Этот жалобный плач не был конкретно озлоблен против него — не был уже и самоненавистным криком, который издавала душа девушки. Он не имел никакой негативной окраски, за ним не стояло желания кого бы то ни было обвинить. Плач Сёко являлся всего лишь беспомощным и обреченным отпором жизненной несправедливости, в которой каждый человек в мире неумышленно играл свою роль ежедневно.

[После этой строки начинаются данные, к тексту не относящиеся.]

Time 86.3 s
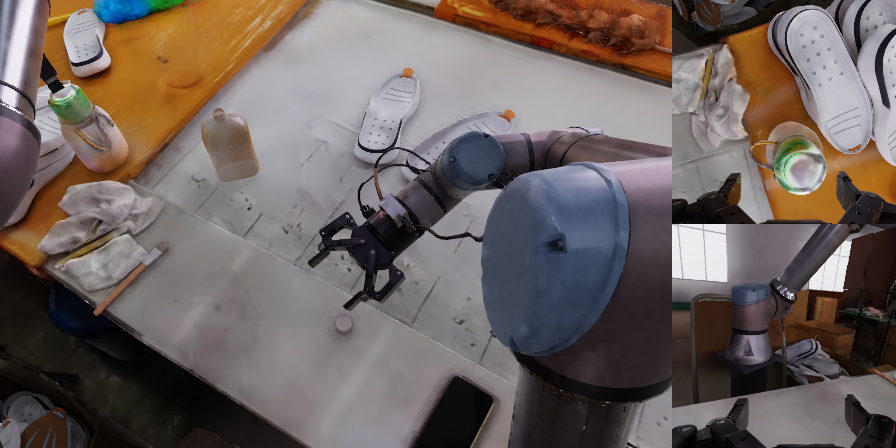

Одна половина сознания Сёи, чего нельзя не назвать постыдным, всё еще была готова выбрать бездействие, уклониться от той роли, которую все вокруг уже давно считали для него подходящей и по праву заслуженной, и поступить так лишь из трусливого опасения сделать только хуже, чем он уже сделал. Иными словами, нарушить клятву, не так давно данную мисс Нисимии.
Но вторая была уверена, что Сёя услышал уже предостаточно невинного плача подруги, увидел достаточно слез на ее очаровательном лице. Что за этим самым моментом его неминуемо поджидало не что иное, как очередное «испытание храбрости». Самое сложное, значимое и поворотное в его жизни «испытание храбрости».